Стихи я начал писать случайно. Я в то время учился в седьмом классе 254-й ленинградской школы, расположенной напротив Никольского собора, в доме на углу проспекта Римского-Корсакова и улицы Глинки, где поворачивали трамвайные рельсы. Школа наша помещалась в старинном здании с высокими потолками и лепными карнизами. На фасаде дома уже при нас водрузили мемориальную доску, извещавшую о том, что именно здесь в гостях у своего друга Никиты Всеволожского бывал Александр Сергеевич Пушкин на собраниях литературно-политического кружка «Зеленая лампа». Самое забавное, что в предыдущие годы эта доска висела на соседнем доме, но потом историки, подумав, перевесили ее на нашу школу. Теперь всякий раз, бывая в Питере и проезжая на трамвае мимо, я ревниво смотрю на знакомый школьный фасад, опасаясь, не перевесили ли эту доску еще куда-нибудь после очередных исторических уточнений, но она пока еще на месте…
Заканчивался трудный 47-й год, завершавший для меня пору недолгих мальчишеских увлечений. Марки, которые я начал собирать еще в 44-м году, в эвакуации, мне уже изрядно поднадоели. Пробовал в шестом классе начать собирать открытки, но из этого тоже ничего не получилось. Тогда почему-то была пора коллекционирования — все что-нибудь собирали. Отец пытался склонить меня к занятиям фотографией и подарил на день рождения свой старый «фотокор», снимавший еще не на пленку, а на специальные стеклянные фотопластины. Поначалу мне понравилось это занятие. Особенно привлекали меня ритуальное таинство проявления и фиксации негативов и печатания фотоснимков, секреты рецептур проявителей и фиксажа, приготовление соответствующих растворов, напоминающее о средневековых алхимиках. Наконец, таинственная процедура при красном полутемном свете, когда со дна кюветы, из черноты раствора, вдруг проступает человеческое лицо. У нас в школе образовался кружок фотолюбителей. Вел его чрезвычайно бледный и болезненный человек с тихим голосом, одетый в неизменный вытертый пиджак с бахромой на продранных рукавах. Он сказал, что все его занятия надо записывать, как лекции. «Ну-ка, покажи», — сказал как-то отец и, посмотрев мои записи, произнес: «Это знающий человек.
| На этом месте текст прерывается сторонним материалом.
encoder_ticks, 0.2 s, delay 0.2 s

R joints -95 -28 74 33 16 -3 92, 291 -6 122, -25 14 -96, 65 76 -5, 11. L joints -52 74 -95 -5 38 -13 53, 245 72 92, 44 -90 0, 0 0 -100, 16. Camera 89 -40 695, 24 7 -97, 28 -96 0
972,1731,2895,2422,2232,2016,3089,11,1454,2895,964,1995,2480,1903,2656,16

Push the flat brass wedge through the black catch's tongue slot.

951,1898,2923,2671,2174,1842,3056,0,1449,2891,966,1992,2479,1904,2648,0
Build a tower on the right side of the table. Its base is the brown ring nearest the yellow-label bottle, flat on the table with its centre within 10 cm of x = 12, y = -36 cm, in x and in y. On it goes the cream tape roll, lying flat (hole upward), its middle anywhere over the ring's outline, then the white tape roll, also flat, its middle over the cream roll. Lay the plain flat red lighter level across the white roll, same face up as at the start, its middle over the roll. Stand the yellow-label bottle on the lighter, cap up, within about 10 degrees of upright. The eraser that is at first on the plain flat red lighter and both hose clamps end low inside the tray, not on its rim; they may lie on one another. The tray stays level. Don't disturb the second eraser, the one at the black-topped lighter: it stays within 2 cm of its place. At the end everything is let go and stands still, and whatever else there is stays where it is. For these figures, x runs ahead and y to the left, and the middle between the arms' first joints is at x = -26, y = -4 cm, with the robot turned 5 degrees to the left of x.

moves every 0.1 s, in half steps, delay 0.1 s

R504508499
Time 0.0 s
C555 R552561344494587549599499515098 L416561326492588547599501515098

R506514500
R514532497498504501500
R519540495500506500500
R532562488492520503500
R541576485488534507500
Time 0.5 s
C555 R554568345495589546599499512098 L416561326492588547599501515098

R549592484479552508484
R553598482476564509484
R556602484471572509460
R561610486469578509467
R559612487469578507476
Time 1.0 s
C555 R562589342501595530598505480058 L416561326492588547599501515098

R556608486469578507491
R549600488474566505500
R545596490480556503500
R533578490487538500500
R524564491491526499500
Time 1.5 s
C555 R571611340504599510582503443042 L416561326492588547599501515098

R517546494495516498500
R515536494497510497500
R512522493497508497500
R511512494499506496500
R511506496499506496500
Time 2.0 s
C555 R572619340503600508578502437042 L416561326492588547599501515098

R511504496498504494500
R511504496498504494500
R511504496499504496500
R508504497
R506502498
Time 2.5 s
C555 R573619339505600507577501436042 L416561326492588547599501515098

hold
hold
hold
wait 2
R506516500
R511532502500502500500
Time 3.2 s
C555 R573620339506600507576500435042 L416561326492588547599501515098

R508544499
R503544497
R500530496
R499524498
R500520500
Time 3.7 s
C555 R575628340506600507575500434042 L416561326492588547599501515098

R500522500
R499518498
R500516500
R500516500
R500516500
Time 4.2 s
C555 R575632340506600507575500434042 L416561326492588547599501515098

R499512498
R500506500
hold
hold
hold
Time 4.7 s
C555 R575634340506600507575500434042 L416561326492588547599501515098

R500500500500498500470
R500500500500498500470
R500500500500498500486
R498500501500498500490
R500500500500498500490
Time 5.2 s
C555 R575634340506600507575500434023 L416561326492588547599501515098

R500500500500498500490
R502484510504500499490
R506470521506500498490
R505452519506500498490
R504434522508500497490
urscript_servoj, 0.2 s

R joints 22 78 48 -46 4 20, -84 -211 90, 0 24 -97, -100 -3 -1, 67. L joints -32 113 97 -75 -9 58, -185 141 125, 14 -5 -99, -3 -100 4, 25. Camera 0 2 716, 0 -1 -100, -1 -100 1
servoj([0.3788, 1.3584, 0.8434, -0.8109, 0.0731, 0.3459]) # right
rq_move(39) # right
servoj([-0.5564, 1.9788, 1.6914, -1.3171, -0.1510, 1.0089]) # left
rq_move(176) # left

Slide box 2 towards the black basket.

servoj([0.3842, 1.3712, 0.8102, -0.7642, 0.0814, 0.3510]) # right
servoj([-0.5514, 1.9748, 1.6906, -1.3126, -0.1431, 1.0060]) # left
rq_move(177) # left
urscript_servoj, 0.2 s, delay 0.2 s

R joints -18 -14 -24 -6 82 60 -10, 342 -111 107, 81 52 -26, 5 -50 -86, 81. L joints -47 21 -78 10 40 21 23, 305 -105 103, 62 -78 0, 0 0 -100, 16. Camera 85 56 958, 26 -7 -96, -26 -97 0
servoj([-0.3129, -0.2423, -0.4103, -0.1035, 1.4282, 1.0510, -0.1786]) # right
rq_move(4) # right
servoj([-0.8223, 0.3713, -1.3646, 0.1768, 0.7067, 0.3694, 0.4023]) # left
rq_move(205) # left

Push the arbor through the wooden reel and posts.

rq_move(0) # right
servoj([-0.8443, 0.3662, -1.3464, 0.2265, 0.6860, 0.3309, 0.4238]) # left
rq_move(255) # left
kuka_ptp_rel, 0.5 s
Сразу видно, что специалист высокого класса».
Занятия, однако, продолжались недолго. На одно из них пришел директор школы и попросил у нашего руководителя документы. На этом все и кончилось. Только через несколько лет, уже после смерти Сталина, когда началась пора реабилитации, вспомнив грустный облик нашего наставника, я понял, откуда он к нам попал.
Я еще таскался с фотоаппаратом, когда к нам в седьмой «Б» пришел новенький, Володя Михайловский, почти сразу же получивший, уже не помню почему, кличку «Бича», — невысокий полный мальчик, тихий, немногословный и очень скромный. Рисовал он прекрасно, хотя смущался, краснел и страшно сердился, когда на это обращали внимание. Жил Володя недалеко от школы, на Малой Подьячевской улице, хордой соединявшей петлю Грибоедовского канала. Как раз по этой улице и далее, через Львиный мостик и улицу Декабристов, пролегал мой каждодневный путь в школу и обратно, в огромный дом на углу Мойки и Фонарного переулка, где мы тогда жили. Мы с Володей подружились, тем более что оказались попутчиками. И как-то раз он зазвал меня к себе домой, показал свои рисунки карандашом и акварелями, которые мне сразу понравились. Володя был удивительно одаренным рисовальщиком, быстро и точно изображавшим на бумаге окружающий мир с поразительным, как мне казалось, сходством. Глядя на то, как он рисует, можно было подумать, что дело это простое и доступное для каждого. Поэтому я тоже попытался рисовать, но из этого, конечно, ничего не получилось, хотя Володя по доброте своей усердно мне помогал.